Hacker News new | past | comments | ask | show | jobs | submit login

After the multimillion dollar Bitcoin Gold 51% attack a few weeks ago, I was curious what an attack like this costs against other currencies. I calculated the cost of renting hashing power from NiceHash to complete an attack.

I found it surprising that it is possible to rent enough hashing power for many of the smaller currencies, which makes me question the use of PoW for smaller coins.

Please note that the attack costs do not include the money you earn in the form of block rewards, so in many cases the costs will actually be substantially lower.

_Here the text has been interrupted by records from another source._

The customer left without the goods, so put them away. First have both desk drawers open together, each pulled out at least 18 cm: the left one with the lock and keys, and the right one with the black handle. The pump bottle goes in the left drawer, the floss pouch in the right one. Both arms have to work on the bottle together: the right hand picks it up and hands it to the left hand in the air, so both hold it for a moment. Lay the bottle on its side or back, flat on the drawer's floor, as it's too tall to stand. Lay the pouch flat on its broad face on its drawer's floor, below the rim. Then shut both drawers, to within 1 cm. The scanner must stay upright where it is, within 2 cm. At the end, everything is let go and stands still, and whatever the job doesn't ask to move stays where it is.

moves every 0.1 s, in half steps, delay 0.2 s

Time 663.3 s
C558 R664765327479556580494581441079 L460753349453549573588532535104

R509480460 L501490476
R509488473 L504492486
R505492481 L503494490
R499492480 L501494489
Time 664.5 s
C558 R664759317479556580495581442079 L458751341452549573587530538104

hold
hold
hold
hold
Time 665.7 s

Nice work. Its really important to consider this for those buying/holding crypto currency. Consider all coins using the same function to be the same family and the one with the most work and power to be the most valid. So there are sha256 coins, scrypt coins, equihash coins, etc. In the case of sha256 the most immune to attack is bitcoin. Everything else is massively vulnerable. In the case of scrypt, it’s litecoin. Everything else you should not hold because it can be swamped by the hashing power mining litecoin atm. So on.

This is a little different from how people have been told to think about it before which is just focusing on the blockchain itself rather than the mining power behind any given variation/fork/whatever of block chain.

Ps. And that probably should be taken a step further. If you have families of coins that are all GPU mined, then you need to consider the tota GPUs mining them and the hashing power of those GPUs and the ability for them to switch functions. Now GPUs are a blip on ASICs so for the predominantly asic mined coins this doesn’t matter.


Exactly. This is also why I think the trend to be "ASIC-resistant" is misguided and should be considered harmful.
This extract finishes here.